No transcurso do governo Geisel, diversos setores da sociedade brasileira começaram a se reorganizar e se opor frontalmente à ditadura. O primeiro sinal de descontentamento popular ocorreu com a vitória expressiva do MDB nas eleições legislativas de novembro de 1974.

Com 72% dos votos válidos, o MDB conseguiu eleger 16 senadores, e aumentar sua bancada na Câmara Federal de 87 para 160 deputados. A vitória política do MDB, mesmo em condições de ausência de regras democráticas, deixou claro que, se o processo eleitoral fosse livre, a oposição conquistaria o poder.

Para evitar que o MDB avançasse nesta direção, em abril de 1977 o governo editou o Pacote de Abril que, entre outras medidas, alterava as regras eleitorais em benefício do governo.

Movimento estudantil

Outro importante setor oposicionista se originou do movimento estudantil. A partir de 1975, os estudantes universitários começaram a reconstruir as entidades e organizações estudantis representativas.

Estudantes lutaram por democracia e educação

  • Conheça as mobilizações com participação do movimento estudantil desde 1968

Até 1976, as atividades e manifestações estudantis se mantiveram restritas ao interior das universidades. A partir de 1977, porém, os estudantes saíram às ruas promovendo passeatas, atos públicos e manifestações exigindo "liberdades democráticas".
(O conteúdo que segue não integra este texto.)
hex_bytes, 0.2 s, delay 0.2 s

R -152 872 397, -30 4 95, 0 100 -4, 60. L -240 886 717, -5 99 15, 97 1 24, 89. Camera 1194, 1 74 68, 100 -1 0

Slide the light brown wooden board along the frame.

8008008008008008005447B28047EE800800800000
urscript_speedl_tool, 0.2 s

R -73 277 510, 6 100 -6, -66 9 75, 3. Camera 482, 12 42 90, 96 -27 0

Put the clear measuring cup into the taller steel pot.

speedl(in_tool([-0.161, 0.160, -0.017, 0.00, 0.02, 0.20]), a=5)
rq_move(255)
A Igreja Católica também teve atuação de destaque. Os setores progressistas do clero católico sempre incomodaram os governos dos generais. Em pleno governo Médici, influentes membros da hierarquia Católica, como o cardeal-arcebispo de São Paulo, dom Paulo Evaristo Arns, e o bispo de Olinda e Recife, dom Hélder Câmara, entre outros, denunciaram publicamente casos de tortura, desaparecimento de cidadãos e prisões políticas.
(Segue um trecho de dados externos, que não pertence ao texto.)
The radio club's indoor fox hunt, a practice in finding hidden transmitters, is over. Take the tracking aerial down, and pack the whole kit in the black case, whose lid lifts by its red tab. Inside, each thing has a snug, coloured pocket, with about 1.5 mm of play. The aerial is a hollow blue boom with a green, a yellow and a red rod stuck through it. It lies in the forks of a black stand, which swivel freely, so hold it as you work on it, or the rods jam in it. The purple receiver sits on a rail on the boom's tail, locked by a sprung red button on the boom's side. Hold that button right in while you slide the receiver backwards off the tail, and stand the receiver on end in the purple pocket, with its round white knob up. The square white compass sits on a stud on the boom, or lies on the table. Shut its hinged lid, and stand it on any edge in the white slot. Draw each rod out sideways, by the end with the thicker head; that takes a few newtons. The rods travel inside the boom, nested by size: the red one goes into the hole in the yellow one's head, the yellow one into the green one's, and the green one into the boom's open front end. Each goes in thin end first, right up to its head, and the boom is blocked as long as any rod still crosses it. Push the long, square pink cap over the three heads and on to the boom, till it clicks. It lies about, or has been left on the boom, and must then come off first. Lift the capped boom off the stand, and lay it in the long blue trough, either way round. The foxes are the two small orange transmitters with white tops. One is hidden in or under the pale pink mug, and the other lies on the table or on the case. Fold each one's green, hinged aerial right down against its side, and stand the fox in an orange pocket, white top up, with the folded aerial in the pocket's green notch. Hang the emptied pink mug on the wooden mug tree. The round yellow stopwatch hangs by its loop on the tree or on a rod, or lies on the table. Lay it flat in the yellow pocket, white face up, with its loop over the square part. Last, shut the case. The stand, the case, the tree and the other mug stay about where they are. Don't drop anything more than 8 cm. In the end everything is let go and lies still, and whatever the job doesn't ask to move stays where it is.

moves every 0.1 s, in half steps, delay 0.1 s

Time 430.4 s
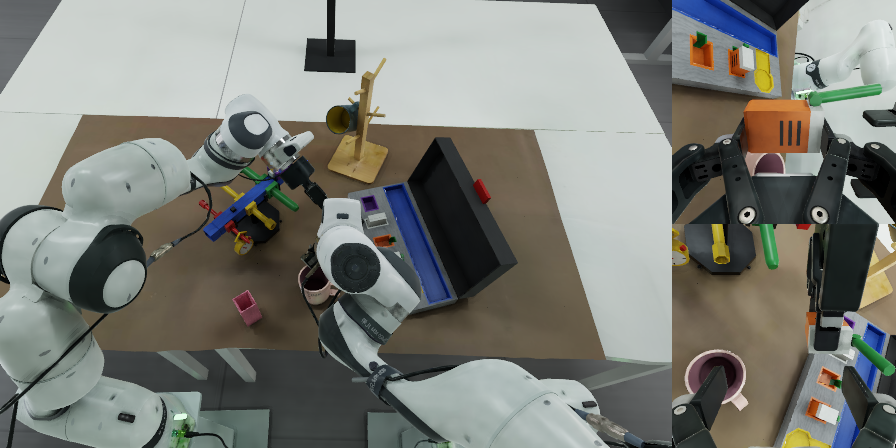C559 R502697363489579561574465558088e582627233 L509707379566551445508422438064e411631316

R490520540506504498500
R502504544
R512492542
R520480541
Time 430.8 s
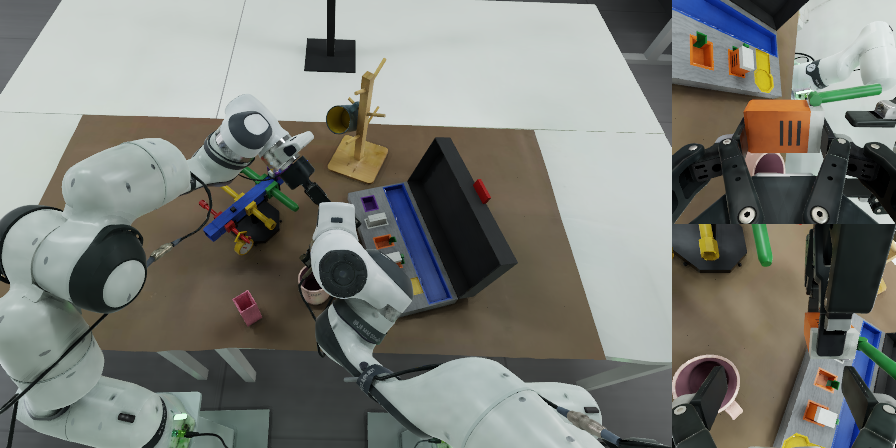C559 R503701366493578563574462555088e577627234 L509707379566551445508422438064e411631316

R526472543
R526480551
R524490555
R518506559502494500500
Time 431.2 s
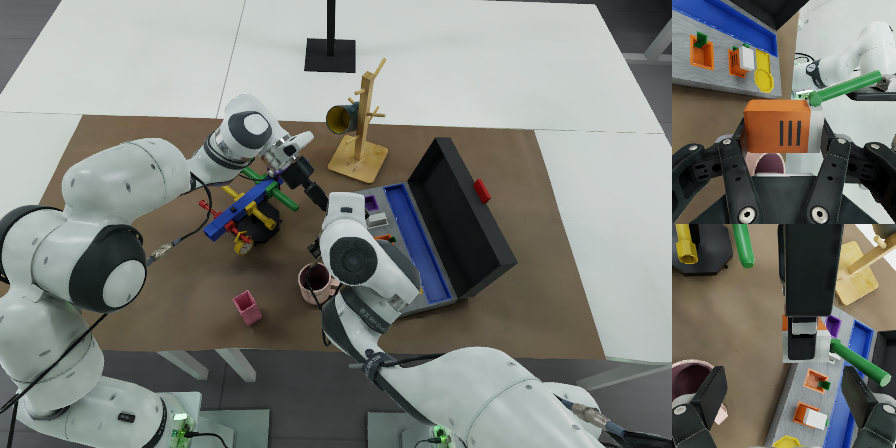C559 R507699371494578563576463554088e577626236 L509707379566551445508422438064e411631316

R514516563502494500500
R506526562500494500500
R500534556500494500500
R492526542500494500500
No governo Geisel, a oposição de setores da hierarquia da Ingreja contra a ditadura militar cresceu significativamente. Já não era possível ao governo reprimir com desmesurada violência os movimentos oposicionistas que afloravam.

A sucessão presidencial

Quando Geisel demitiu o ministro do Exército, general Sylvio Frota, em outubro de 1977, o presidente reafirmou seu predomínio sobre os setores radicais das Forças Armadas que não desejavam a redemocratização do país.

Para sucedê-lo na presidência da República, Geisel escolheu o general João Baptista Figueiredo (PDS), chefe do Serviço Nacional de Informações (SNI), comprometido com o projeto de liberalização política. Figueiredo prosseguiu com a abertura política e a redemocratização do país.